Scarlett’s unrelenting, golly-gee-whippersnappers naiveté. (Stand up for yourself, girl!) The Fake Tim Tebow storyline. And the fact that so many things just didn’t make sense. Why would Jolene think that killing herself was the only option for saving Juliette? Yes, having your sex tape leak would be bad, but losing your mother and your freakshow ex-boyfriend (who also happens to be your mother’s freakshow sobriety coach) in a murder-suicide that could leak to the tabloids—wouldn’t that be so much worse? Also, are we really supposed to believe that Dante (Jay Hernandez) only made one copy of that sex tape, because he was such an honest guy? And why did Gunnar have to choose between stealing his late brother’s back story and writing his own tepid lyrics? The guy had a handsome brother who died before he had the chance to show the world how talented he was. That kind of story sells records in Nashville! If Gunnar just explained to fans that he was covering his brother’s music, he would have a billion-dollar record deal by now.

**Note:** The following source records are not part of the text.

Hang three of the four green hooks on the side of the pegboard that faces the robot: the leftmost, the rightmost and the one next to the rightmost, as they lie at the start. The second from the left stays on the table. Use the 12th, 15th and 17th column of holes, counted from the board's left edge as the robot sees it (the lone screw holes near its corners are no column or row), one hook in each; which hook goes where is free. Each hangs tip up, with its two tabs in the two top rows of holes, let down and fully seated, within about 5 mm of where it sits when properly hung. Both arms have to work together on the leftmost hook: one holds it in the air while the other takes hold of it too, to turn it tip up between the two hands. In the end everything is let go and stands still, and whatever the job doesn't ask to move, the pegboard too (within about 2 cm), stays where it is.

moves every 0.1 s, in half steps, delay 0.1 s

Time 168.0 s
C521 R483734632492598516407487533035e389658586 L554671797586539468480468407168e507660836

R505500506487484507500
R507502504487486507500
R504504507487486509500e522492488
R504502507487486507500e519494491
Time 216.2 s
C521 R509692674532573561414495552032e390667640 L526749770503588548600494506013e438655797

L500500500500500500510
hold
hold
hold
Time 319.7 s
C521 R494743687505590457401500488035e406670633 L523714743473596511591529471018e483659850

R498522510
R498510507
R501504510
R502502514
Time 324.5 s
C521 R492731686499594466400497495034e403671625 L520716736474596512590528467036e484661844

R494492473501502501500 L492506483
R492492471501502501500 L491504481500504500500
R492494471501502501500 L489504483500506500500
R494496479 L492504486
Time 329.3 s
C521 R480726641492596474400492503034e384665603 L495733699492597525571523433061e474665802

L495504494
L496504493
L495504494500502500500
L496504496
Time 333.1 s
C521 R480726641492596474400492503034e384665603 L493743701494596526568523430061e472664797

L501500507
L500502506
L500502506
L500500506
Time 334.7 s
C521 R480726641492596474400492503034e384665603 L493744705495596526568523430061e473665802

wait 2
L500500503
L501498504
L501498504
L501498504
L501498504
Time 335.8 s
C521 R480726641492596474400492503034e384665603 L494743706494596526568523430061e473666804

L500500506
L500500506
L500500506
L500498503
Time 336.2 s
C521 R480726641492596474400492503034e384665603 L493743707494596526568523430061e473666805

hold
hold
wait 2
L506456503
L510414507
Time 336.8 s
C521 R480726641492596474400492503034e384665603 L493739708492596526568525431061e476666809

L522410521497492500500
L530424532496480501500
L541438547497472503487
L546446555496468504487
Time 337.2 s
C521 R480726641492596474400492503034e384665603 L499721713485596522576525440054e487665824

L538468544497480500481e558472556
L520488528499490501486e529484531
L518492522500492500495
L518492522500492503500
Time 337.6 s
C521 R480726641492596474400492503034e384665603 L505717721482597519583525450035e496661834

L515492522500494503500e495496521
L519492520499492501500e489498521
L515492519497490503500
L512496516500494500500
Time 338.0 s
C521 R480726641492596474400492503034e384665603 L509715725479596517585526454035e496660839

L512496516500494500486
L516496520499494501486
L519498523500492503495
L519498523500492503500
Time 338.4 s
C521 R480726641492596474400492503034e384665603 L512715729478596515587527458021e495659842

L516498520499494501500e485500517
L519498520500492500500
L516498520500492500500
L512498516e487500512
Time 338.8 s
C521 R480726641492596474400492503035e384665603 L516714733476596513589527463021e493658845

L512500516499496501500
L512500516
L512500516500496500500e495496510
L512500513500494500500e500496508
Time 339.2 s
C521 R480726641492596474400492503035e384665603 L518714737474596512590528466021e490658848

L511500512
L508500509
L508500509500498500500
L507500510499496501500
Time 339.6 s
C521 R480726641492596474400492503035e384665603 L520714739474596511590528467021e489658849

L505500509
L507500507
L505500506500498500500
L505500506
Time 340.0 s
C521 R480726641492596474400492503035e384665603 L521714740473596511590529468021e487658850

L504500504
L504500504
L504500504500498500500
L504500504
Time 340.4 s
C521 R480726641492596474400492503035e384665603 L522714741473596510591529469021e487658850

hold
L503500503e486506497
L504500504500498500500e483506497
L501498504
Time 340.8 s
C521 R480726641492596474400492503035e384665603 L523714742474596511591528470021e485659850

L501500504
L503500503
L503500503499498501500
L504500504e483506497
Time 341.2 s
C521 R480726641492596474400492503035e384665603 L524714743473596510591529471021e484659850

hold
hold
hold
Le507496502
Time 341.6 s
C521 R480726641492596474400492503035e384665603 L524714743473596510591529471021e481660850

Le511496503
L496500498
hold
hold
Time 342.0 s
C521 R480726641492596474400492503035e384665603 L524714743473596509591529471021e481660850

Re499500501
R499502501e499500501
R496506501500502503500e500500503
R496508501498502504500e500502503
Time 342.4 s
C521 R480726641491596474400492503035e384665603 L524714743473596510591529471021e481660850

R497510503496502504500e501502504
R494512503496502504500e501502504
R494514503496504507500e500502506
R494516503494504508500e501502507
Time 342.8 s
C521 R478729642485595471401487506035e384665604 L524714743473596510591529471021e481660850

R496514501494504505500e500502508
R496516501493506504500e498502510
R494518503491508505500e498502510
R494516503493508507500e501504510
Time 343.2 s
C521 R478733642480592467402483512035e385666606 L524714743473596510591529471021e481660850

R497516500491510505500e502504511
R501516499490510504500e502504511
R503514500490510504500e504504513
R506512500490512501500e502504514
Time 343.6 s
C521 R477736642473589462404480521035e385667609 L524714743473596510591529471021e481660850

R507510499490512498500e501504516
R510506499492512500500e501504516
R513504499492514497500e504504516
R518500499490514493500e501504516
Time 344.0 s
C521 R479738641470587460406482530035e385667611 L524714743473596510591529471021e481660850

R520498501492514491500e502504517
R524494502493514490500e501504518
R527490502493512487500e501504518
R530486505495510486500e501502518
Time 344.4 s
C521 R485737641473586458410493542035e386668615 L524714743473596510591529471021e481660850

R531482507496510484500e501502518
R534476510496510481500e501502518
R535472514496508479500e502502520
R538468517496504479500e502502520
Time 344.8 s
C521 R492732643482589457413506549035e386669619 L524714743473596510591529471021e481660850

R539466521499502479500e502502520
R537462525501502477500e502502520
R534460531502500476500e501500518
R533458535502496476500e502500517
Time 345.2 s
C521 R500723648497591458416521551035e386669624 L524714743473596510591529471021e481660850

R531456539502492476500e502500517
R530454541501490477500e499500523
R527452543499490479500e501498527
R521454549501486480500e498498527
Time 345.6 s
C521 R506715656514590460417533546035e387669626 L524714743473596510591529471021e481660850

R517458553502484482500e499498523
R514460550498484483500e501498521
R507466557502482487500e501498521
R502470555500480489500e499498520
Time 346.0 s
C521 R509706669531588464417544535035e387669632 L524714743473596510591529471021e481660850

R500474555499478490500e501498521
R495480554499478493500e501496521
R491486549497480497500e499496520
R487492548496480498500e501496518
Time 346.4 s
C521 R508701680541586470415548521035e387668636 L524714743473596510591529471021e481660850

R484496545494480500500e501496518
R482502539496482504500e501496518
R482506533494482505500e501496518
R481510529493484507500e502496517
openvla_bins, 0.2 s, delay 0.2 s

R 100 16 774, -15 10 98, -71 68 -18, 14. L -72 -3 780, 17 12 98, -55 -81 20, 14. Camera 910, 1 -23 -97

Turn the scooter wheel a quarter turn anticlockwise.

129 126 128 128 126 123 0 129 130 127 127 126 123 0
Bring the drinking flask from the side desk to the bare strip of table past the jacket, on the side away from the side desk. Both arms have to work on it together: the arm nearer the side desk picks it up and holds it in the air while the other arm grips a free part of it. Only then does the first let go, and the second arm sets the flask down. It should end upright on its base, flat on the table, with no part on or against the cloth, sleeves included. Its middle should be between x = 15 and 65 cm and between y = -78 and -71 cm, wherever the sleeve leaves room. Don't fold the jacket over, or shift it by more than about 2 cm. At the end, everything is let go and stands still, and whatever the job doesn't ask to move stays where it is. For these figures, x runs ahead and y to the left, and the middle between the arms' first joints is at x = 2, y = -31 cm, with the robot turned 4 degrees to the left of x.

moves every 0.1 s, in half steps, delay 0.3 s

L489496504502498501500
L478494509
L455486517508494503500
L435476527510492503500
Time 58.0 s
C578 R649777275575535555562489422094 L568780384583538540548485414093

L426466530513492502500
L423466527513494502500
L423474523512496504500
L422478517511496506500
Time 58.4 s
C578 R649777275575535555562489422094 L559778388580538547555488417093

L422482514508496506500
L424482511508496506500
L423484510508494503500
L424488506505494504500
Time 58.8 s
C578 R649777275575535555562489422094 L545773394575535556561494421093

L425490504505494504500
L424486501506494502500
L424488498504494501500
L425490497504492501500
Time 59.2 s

WHAT I’M HOPING FOR NEXT SEASON

According to ABC’s entertainment president Paul Lee, the rivalry between Rayna and Juliette will “really come to a head” this season. That’s disappointing, because the whole catfight thing is the weakest storyline on the show, and maybe a little sexist. If these characters were more like Tim McGraw and Hunter Hayes (and less like Faith Hill and Mean Taylor Swift), I can’t imagine that they’d spend all season worrying about who’s more famous and/or more attractive to session guitarists. They’d just team up for a Kings of Country tour and rake in the dollars on beer koozie merch. Far more promising is the idea that Rayna will have new love interests: Oliver Hudson will play a “bad boy businessman” who wants to “shake things up in Nashville.” And then there’s Luke, who sings and plays guitar and may or may not be a superstar. Of course, none of them should overshadow Deacon. I’d love to watch him getting closer to Maddie, and maybe understanding Rayna better in the process. Other suggestions? Kill off the ever-tedious Lamar (Powers Boothe). Let Scarlett prove she’s stronger than her sexy baby voice suggests. And with Maddie poised to become an even bigger player this season, give us more of those sweet Lumineers covers that had Rayna clutching at her gold locket—and maybe a certain TV critic, too.